Another fine post from The Computer Curmudgeon (also at computer-curmudgeon.com).
Donation buttons in profile.

NaBloPoMo stats:
   2146 words in 4 posts this month (average 536/post)
    814 words in 1 post today

mdlbear: (technonerdmonster)

It's been a while since I described the way I do backups -- in fact, the only public document I could find on the subject was written in 2006, and things have changed a great deal since then. I believe there have been a few mentions in Dreamwidth and elsewhere, but in this calamitous year it seems prudent to do it again. Especially since I'm starting to feel mortal, and starting to think that some day one of my kids is going to have to grovel through the whole mess and try to make sense of it. (Whether they'll find anything worth keeping or even worth the trouble of looking is, of course, an open question.)

My home file server, a small Linux box called Nova, is backed up by simply copying (almost -- see below) its entire disk to an external hard drive every night. (It's done using rsync, which is efficient because it skips over everything that hasn't been changed since the last copy.) When the disk crashes (it's almost always the internal disk, because the external mirror is idle most of the time) I can (and have, several times) swap in the external drive, make it bootable, order a new drive for the mirror, and I'm done. Or, more likely, buy a new pair of drives that are twice as big for half the price, copy everthing, and archive the better of the old drives. Update it occasionally.
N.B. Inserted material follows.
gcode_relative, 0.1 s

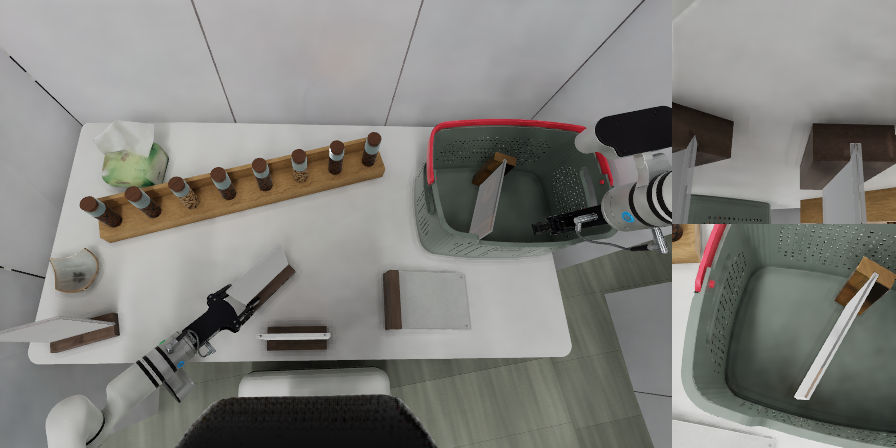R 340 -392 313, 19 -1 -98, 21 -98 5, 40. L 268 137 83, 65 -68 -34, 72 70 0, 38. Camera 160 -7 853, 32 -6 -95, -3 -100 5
That's not very interesting, but it's not the whole story. I used to make incremental backups -- instead of the mirror drive being an exact copy of the main one, it's a sequence of snapshots (like Apple's Time Machine, for example). There were some problems with that, including the fact because of the way the snapshots were made (using cp -l to copy directories but leave hard links to the files that haven't changed) it takes more space than it needs to, and makes the backup disk very difficult -- not to mention slow -- to copy if it starts flaking out. There are ways of getting around those problems now, but I don't need them.

The classic solution is to keep copies offsite. But I can do better than that because I already have a web host, and I have Git. I need to back up a little.

I noticed that almost everything I was backing up fell into one of three categories:

  1. Files I keep under version control.
  2. Files (mostly large ones, like audio recordings) that never change after they've been created -- recordings of past concerts, my collection of ripped CDs, the masters for my CD, and so on. I accumulate more of them as time goes by, but most of the old ones stick around.
  3. Files I can reconstruct, or that are purely ephemeral -- my browser cache, build products like PDFs, executable code, downloaded install CDs, and of course entire OS, which I can re-install any time I need to in under an hour.

Git's biggest advantage for both version control and backups is that it's distributed -- each working directory has its own repository, and you can have shared repositories as well. In effect, every repository is a backup. In my case the shared repositories are in the cloud on Dreamhost, my web host. There are working trees on Nova (the file server) and on one or more laptops. A few of the more interesting ones have public copies on GitLab and/or GitHub as well. So that takes care of Group 1.

The main reason for using incremental backup or version control is so that you can go back to earlier versions of something if it gets messed up. But the files in group don't change, they just accumulate. So I put all of the files in Group 2 -- the big ones -- into the same directory tree as the Git working trees; the only difference is that they don't have an associated Git repo. I keep thinking I should set up git-annex to manage them, but it doesn't seem necessary. The workflow is very similar to the Git workflow: add something (typically on a laptop), then push it to a shared server. The Rsync commands are in a Makefile, so I don't have to remember them: I just make rsync. (Rsync doesn't copy anything that is already at the destination and hasn't changed since the previous run, and by default it ignores files on the destination that don't have corresponding source files. So I don't have to have a complete copy of my concert recordings (for example) on my laptop, just the one I just made.)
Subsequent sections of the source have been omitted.